Hillary Clinton: US to Launch ‘Virtual Embassy’ to Reach Iranians
The Obama administration is looking to launch a “virtual embassy” online to reach out to Iranians because it does not have a physical embassy in Tehran, Secretary Clinton said today.
Clinton made the announcement in interviews with two Persian-language television shows, the first time she’s spoken to Persian television as America’s top diplomat.
“My goal in speaking with you today is to clearly communicate to the people of Iran, particularly the very large population of young people, that the U.S. has no argument with you,” she told the popular Voice of America program “Parazit” today. The show is modeled on Jon Stewart’s “The Daily Show,” but the interview was serious and featured questions submitted by viewers.
The website is scheduled to launch by the end of the year, Clinton said. It will offer guidance to Iranian students and others who want to apply for visas to visit the United States and will include information on U.S. policies. She said the United States wants to increase the number of Iranians studying in the U.S.
A State Department official, speaking on the condition of anonymity in accordance with diplomatic protocol, said the website will be available in English and Persian and will resemble other U.S. embassy websites, but with a disclaimer that the U.S. does not have diplomatic relations with Iran.
The United States broke off relations with Iran shortly after the 1979 revolution and neither country has an embassy in the other’s capital.
Clinton noted today that Iran is one of the most effective countries when it comes to restricting, blocking and monitoring Internet access.
“We have also seen the regime in Iran impose what amounts to an electronic curtain, it’s the 21st century equivalent of the barbed wire and the fences and the dogs that the old Soviet Union used, because they come at from the same mentality,” she told the BBC show “Nowbateh Shoma,” which means “Your Turn.” “They want totalitarian control over what you learn and what you say, and even what you think and how you worship, and all the things that go to the heart of human dignity and human freedom.”
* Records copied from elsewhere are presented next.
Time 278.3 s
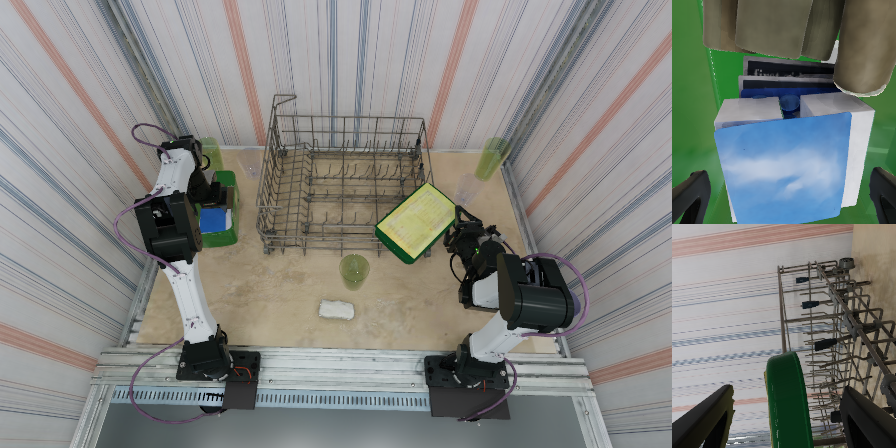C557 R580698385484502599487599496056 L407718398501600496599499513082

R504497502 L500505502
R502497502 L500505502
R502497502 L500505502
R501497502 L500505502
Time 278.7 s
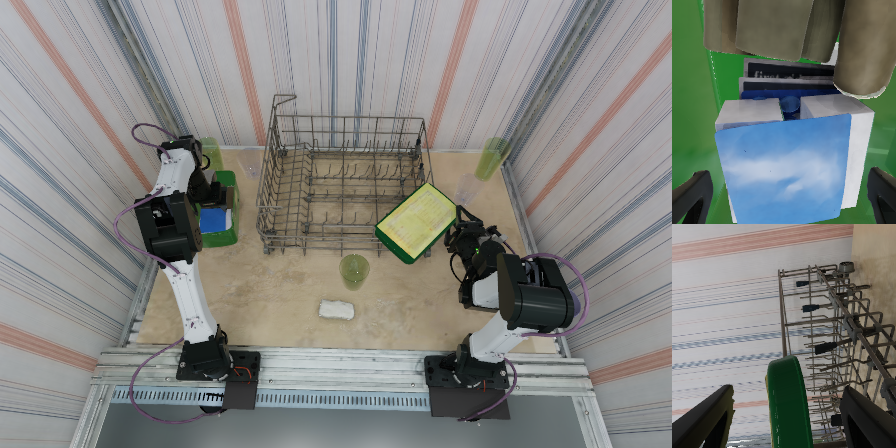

“It’s our opinion that the regime has the most effective ongoing efforts to both disrupt the Internet online communication and more traditional forms of communication, obviously, as well — like telephones, cell phones,” she told VOA. “And they also have a relentless campaign going to follow up on anybody they find who’s expressing themselves in any way, which is sometimes hard to understand, that they consider subversive.”
The State Department official acknowledged that this new website is likely to be blocked or censored, but said the U.S. is helping Iranians get around the restrictions. In her interviews today, Clinton confirmed that the U.S. is providing technology to Iranians that would allow them to circumvent those controls, but did not elaborate.
Clinton reiterated the Obama administration’s willingness to engage with the government of Iran, despite its nuclear ambitions and the recent alleged plot to assassinate the Saudi ambassador to Washington.
“We think there are reasons for regret on both sides, as to what has happened in the past 50 years,” she said in the VOA interview. “But we would like to forge a new relationship. President Obama was very committed to doing that. So far, he hasn’t received a particularly positive response.”
Clinton also defended U.S. sanctions in Iran as an effective means of trying to change the Iranian regime’s behavior.
“We have always pursued a two-track policy,” she told the BBC. “We are prepared to engage if there is willingness on the other side and we use sanctions – and the international community supports the use of sanctions – to try to create enough pressure on the regime that they do have to think differently about what they are doing.”